216 Ill. 148 | Ill. | 1905

Mr. Justice Hand

delivered the opinion of the court:

It is first contended that the court erred in admitting proof of an affray between Brom and a young man by the name of Kirby Merrit, which occurred in the kitchen of said restaurant a few minutes before Brom entered the lunch room and before the fight took place between Brom and Roberts, and at a time when neither Brom nor Roberts knew the other was in the building. Oscar N. Bedford, who was in the kitchen, was permitted-to testify, over the objection of the plaintiff in error, that Brom and Burson came into the kitchen a few minutes before the difficulty occurred between Brom and Roberts in the lunch room; that Brom was intoxicated; that the witness was cooking and Merrit was washing dishes; that without provocation Brom struck and knocked Merrit down, and when asked why he did it, said, “I don’t know.” We aree unable to see what the difficulty between Brom and Merrit had to do with the homicide or upon what ground the admission of such testimony can be justified. While it was proper to show that Brom was intoxicated at the time of the fight with Roberts, to prove that he had had trouble with Merrit at a time and place other than where the difficulty took place between Brom and Roberts could throw no light on the affray between them, and may have tended strongly to prejudice the jury against the plaintiff in error and thereby work a serious injury to him upon his trial upon the indictment against him for the murder of Roberts.
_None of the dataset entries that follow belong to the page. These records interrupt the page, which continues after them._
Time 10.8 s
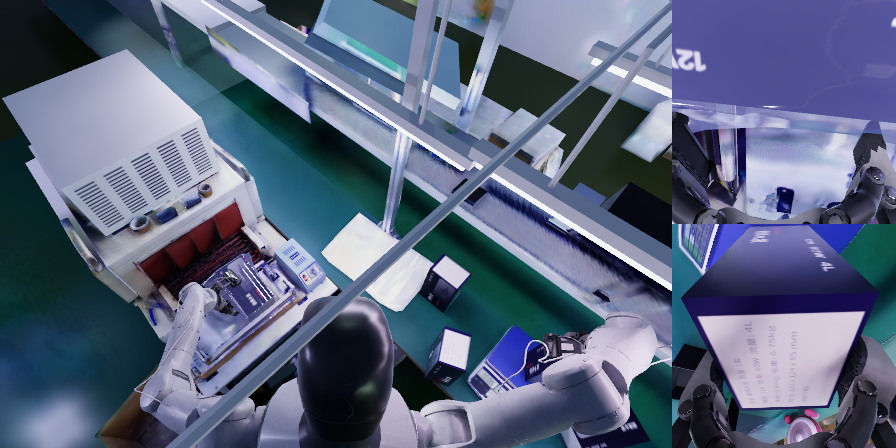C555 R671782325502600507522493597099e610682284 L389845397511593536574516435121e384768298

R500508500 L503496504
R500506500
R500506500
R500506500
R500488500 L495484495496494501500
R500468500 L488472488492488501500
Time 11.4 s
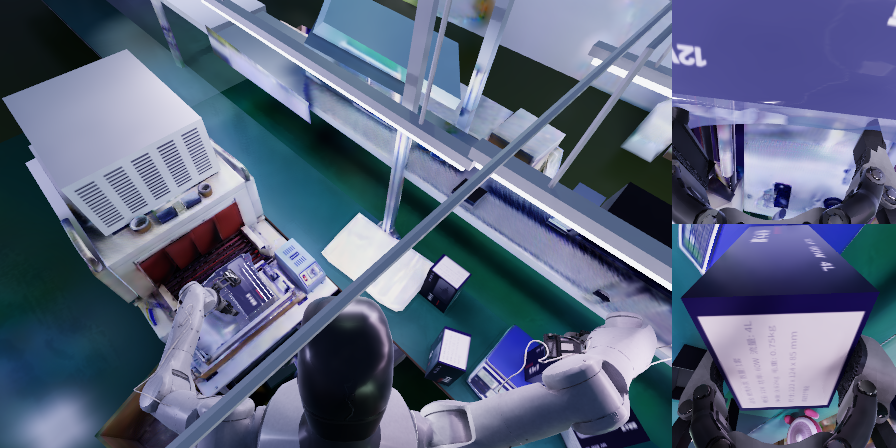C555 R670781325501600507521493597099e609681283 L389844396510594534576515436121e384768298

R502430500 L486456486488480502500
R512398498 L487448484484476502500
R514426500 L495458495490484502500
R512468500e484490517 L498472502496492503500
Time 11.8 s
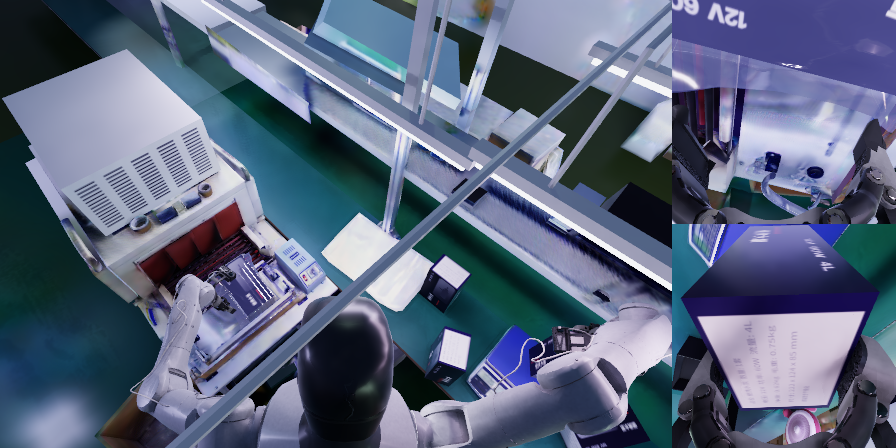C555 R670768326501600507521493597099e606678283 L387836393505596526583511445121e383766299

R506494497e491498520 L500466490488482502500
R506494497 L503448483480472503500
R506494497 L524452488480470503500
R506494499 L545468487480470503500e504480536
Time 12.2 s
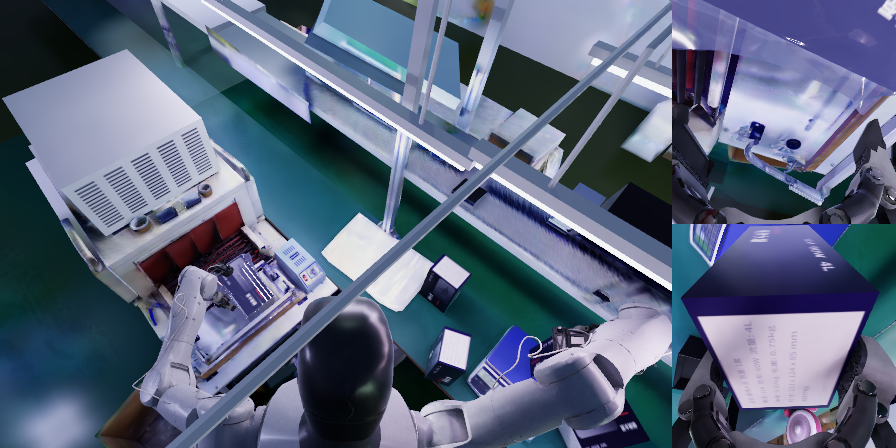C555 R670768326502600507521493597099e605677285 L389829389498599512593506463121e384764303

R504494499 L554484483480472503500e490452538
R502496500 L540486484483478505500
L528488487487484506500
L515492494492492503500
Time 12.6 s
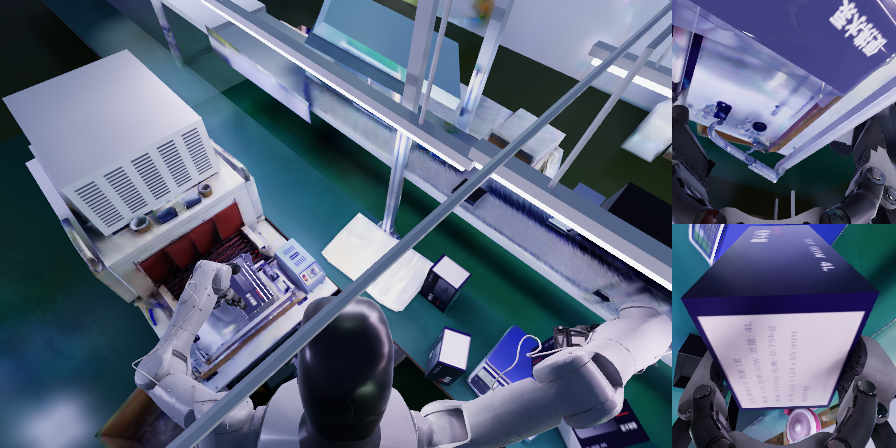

It has been repeatedly held in this court, and it is the rule in all courts where the common law prevails, that where a party is upon trial upon a criminal charge, proof of his misconduct not connected with the charge upon which he is being tried should not be admitted, as such evidence is likely to prejudice the jury against the defendant and cause them to lose sight of the issues which they have been .sworn to try. The authorities upon that question will be found collated and reviewed in Addison v. People, 193 Ill. 405.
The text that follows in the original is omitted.